Bookmark and Share

Notice: On March 31, it was announced that Statalist is moving from an email list to a forum. The old list will shut down on April 23, and its replacement, statalist.org is already up and running.


[Date Prev][Date Next][Thread Prev][Thread Next][Date Index][Thread Index]

Re: Re: Re: st: Tabulate summary statistics by percentiles and save output


From   annoporci <annoporci@gmail.com>
To   statalist@hsphsun2.harvard.edu
Subject   Re: Re: Re: st: Tabulate summary statistics by percentiles and save output
Date   Sun, 30 Dec 2012 05:35:21 +0800

I wish to tabulate some summary statistics for some percentiles and to
export the tables to files in tex format.

It turns out that my tabulations had serious problems, caused by a
misunderstanding of the Stata syntax, which Nick kindly pointed out. For
the record, I copy below the code which, I think, achieves the first of my
objectives, namely summary statistics for different percentiles.
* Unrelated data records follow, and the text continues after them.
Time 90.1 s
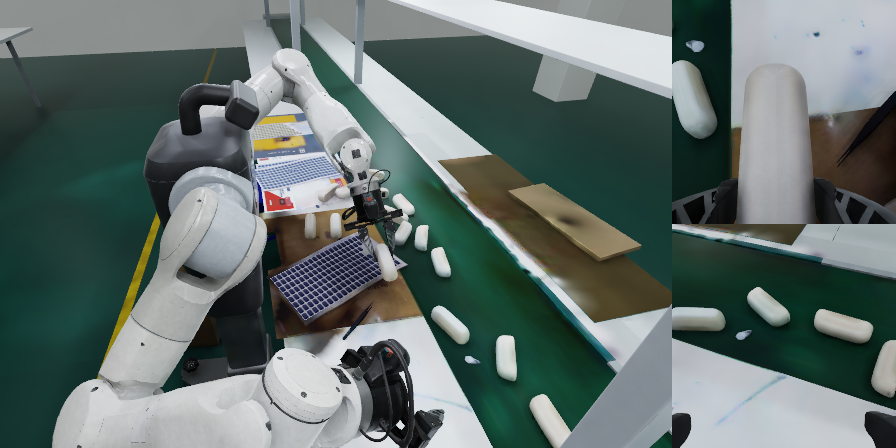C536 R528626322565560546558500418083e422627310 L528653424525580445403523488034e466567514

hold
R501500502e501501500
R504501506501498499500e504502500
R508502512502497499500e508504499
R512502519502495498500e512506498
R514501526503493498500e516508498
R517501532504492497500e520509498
I'm still
working on exporting that in latex tables.


   clear
   cap log close
   set more off
   cd c:\stata\

   use ibm,clear
   tsset date
   local variables ibm ///spx

   preserve

   /* Tabulate moments for different percentiles */
   /// summarize produces only a few selected percentiles
   foreach var of varlist `variables' {
     quietly summarize `var', detail
     summarize `var' if inrange(`var',`=r(p1)',`=r(p10)'), detail
     quietly summarize `var', detail
     summarize `var' if inrange(`var',`=r(p90)',`=r(p100)'), detail
   }

    /* Tabulate moments for different percentiles */
    /// uses the percentiles computed from the previous subset of data used
by summarize
    /// NOTE: most likely not what is intended
   foreach var of varlist `variables' {
     quietly summarize `var', detail
     summarize `var' if inrange(`var',`=r(p1)',`=r(p10)'), detail
     summarize `var' if inrange(`var',`=r(p90)',`=r(p100)'), detail
   }

   restore

   /* Tabulate moments for different percentiles */
   /// Alternative approach using centile and tabstat
   /// if percentiles beyond those returned by summarize are needed

    /* Compute and store percentiles */
   foreach var of varlist `variables' {
     quietly centile `var', centile(1(1)100) normal
     forval i = 1(1)100 {
       scalar `var'_p`i' = r(c_`i')
     }
   }


   /* Compute and store first moments between pi(i=1..100) and p100 */
   foreach var of varlist `variables' {
     forvalues i = 1(1)99 {
quietly tabstat `var' if inrange(`var',`=`var'_p`i'',`=`var'_p100') ///
                     , stat(count mean sd skewness kurtosis) save
     *return list
     tempname total
     matrix `total' = r(StatTotal)
     *matrix list `total'
     scalar `var'_ob_p`i'_p100 = `total'[1,1]
     scalar `var'_mu_p`i'_p100 = `total'[2,1]
     scalar `var'_sd_p`i'_p100 = `total'[3,1]
     scalar `var'_sk_p`i'_p100 = `total'[4,1]
     scalar `var'_kt_p`i'_p100 = `total'[5,1]
     }
   }

   scalar list

Remark: I saved my variables of interest as scalars, not sure if that's
the smart way.

Obviously, in practice, I do not intend to do so many computations for so
many percentiles, the above is merely an illustration of what's possible
with my current skill level. The reason for using -tabstat- with -centile-
is that -summarize,detail- returns only a selection of percentiles, not
enough for my purpose.

The code I wrote computes for p1-p100, then p2-p100, p3-p100, etc. which
is useful for my ultimate purpose. Other ways based on the same code are
obviously possible, e.g. p49-p51, p48-p52, p47-p53, etc..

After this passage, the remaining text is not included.